Data Classification/ Normalization

One of the most important foundational shifts in spend analysis technology in the past few years has been an interest in greater flexibility and visibility into the classification process. Increasingly, more advanced organizations are starting to look for the ability to classify spend to one or more taxonomies at the same time (e.g., customized UNSPSC and ERP materials code) as well as having the ability to reclassify spend to analyze differ views and cuts of the data based on functional roles and objectives. Category analysis using data classification codes can also identify areas where “system internal co-sourcing” is taking place.  This refers to situations where decisions regarding commodity items as well as physician preference items and actual determination of vendors where there continues to be a duplication of purchasing efforts at both hospital and system levels.  This is an expensive proposition, which includes duplication of effort for identifying products and suppliers, developing and managing requests for proposal and information, optimizing proposals and obtaining offers, finalizing awards, and implementing and monitoring contracts.  As systems migrate from being holding companies to operating companies, reduction of internal co-sourcing is an important strategic opportunity, but will rely on effective data cleansing and coding as the basis for analysis and action.

Here again, the classification of products using coding systems is commonplace in the industry.
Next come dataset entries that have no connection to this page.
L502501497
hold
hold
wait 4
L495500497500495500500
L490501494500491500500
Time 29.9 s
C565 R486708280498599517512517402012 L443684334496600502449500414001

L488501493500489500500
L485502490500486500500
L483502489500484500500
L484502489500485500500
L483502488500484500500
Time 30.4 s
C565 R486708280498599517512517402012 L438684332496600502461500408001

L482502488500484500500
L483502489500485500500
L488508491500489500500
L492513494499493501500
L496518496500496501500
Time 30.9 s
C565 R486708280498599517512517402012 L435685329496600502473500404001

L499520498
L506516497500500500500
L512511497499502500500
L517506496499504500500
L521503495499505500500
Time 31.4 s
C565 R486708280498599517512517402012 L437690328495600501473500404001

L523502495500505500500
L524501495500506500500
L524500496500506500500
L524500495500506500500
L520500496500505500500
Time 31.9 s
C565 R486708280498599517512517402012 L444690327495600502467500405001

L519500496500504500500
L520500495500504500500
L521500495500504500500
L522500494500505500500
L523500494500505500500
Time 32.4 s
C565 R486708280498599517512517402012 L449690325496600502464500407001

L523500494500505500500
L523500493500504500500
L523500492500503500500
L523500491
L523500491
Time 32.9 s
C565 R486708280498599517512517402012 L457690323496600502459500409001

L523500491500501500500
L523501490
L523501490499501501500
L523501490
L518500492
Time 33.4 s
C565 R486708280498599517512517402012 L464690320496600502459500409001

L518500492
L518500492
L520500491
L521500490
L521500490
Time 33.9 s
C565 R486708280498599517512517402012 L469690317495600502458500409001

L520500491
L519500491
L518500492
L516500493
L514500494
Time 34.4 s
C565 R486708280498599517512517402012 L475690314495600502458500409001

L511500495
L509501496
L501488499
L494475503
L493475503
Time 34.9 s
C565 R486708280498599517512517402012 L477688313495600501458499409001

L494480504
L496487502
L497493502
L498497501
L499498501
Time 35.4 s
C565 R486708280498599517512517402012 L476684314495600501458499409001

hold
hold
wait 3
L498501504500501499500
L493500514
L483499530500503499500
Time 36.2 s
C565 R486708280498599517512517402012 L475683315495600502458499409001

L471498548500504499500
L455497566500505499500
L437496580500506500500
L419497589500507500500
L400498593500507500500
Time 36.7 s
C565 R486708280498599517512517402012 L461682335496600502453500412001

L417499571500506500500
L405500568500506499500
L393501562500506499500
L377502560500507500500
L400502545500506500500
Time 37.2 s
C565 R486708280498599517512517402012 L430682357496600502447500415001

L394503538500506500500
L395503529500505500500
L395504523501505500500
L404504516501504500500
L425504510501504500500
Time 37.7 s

Almost all of the providers I reviewed in my benchmark study had systems that would recognize a product and enrich it with the correct manufacturer name and item number, UNSPSC code, and descriptions, before uploading it into an ERP.  It appears that DDS has this capability, as does Primrose.

An automated process augmented with a manual process is the current standard in the industry that increases efficiency and accuracy. Customer service is important in this stage, as involving personnel with the expertise, such as checking with subject matter experts to manage data is one of the key check-points. Further, proper coding of the data will require engaging subject matter experts to truly make sense of the data.  This is necessary to arrive at strategic sourcing decisions that will be effective.  In this regard, a third party should be willing to provide the level of consulting and coordination that is consistent with the level of effort required to perform a thorough spend management project.

It is also important to emphasize that there are many different ways of coding a product, but software providers tend to use the same standards, which include UNSPSC or GS1 industry standard nomenclature systems.  This is discussed later in more detail.

Database Population

Finally, the coded dataset is uploaded into the requisite application.  Once uploaded, the real power of the data can be leveraged through merging with other data forms for benchmarking and cross-reference analysis.  Application and data integration paradigms have already shifted in a number of non-healthcare applications from one of batch uploads from multiple source systems to real-time data queries that can search hundreds (or more) disparate sources while normalizing, classifying and cleansing information at the point of query. In the coming years, Oracle, IBM and D&B, all of which have purchased customer data integration (CDI) vendors, could begin to apply these techniques to spend and supplier information as well. CDI technology actually improves the integrity of the data from individual sources, allowing users to match and link disparate information sources with varying levels of accuracy. CDI tools can correct for data-entry mistakes, such as misspellings, across different data sources to provide an accurate picture.  Here again, the ability to accurately match UNSPSC codes to items is dependent on the accuracy and transparency of the original dataset.